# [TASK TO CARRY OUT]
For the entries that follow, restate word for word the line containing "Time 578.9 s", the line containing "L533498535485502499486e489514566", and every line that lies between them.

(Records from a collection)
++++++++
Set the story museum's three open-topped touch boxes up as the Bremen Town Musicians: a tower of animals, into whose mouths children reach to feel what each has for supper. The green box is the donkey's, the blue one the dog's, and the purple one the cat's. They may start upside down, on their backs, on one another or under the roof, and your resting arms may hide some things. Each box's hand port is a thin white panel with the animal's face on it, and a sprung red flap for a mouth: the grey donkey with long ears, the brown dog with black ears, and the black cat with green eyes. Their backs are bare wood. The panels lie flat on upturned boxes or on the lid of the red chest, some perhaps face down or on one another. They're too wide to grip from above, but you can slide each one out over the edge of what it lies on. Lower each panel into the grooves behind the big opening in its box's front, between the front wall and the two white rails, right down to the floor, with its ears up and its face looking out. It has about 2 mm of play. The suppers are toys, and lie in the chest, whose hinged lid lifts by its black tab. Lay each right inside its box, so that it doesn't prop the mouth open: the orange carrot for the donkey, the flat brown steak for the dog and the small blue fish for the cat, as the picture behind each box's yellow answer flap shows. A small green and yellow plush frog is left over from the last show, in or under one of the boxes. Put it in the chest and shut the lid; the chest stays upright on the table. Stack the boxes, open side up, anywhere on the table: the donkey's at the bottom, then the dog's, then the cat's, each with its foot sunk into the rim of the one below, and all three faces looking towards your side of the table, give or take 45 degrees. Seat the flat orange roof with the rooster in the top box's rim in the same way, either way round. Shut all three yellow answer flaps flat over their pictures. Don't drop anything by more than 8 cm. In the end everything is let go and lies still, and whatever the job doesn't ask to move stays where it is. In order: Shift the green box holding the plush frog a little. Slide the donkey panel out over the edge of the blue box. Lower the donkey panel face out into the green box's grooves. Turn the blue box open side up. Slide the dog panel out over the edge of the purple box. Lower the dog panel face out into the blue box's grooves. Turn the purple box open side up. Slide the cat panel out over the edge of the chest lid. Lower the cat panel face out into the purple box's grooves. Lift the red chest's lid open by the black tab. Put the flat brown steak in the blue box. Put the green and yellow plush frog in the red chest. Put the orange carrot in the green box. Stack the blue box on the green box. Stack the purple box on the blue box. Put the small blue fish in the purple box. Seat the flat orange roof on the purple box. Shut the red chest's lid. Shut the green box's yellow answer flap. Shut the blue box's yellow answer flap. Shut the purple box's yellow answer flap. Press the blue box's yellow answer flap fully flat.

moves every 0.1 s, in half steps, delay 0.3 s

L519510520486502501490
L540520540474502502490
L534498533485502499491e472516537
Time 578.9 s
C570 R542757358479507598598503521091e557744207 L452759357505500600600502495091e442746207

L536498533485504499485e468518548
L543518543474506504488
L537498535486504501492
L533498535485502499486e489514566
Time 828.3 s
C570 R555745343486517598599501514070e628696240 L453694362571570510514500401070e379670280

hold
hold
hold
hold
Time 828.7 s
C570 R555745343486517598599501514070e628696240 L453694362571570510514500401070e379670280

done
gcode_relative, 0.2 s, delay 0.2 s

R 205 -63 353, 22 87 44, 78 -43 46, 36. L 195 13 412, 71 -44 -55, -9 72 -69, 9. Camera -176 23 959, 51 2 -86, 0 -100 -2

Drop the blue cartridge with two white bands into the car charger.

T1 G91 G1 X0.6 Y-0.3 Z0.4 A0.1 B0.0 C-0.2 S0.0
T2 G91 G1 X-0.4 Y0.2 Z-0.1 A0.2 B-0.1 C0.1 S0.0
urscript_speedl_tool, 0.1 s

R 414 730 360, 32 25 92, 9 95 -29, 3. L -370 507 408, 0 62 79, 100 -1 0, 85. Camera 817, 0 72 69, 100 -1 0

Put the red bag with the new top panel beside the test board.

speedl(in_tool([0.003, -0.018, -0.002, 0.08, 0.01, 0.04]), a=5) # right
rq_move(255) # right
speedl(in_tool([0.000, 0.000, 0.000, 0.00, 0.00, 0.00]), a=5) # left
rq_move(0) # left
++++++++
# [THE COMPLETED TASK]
Time 578.9 s
C570 R542757358479507598598503521091e557744207 L452759357505500600600502495091e442746207

L536498533485504499485e468518548
L543518543474506504488
L537498535486504501492
L533498535485502499486e489514566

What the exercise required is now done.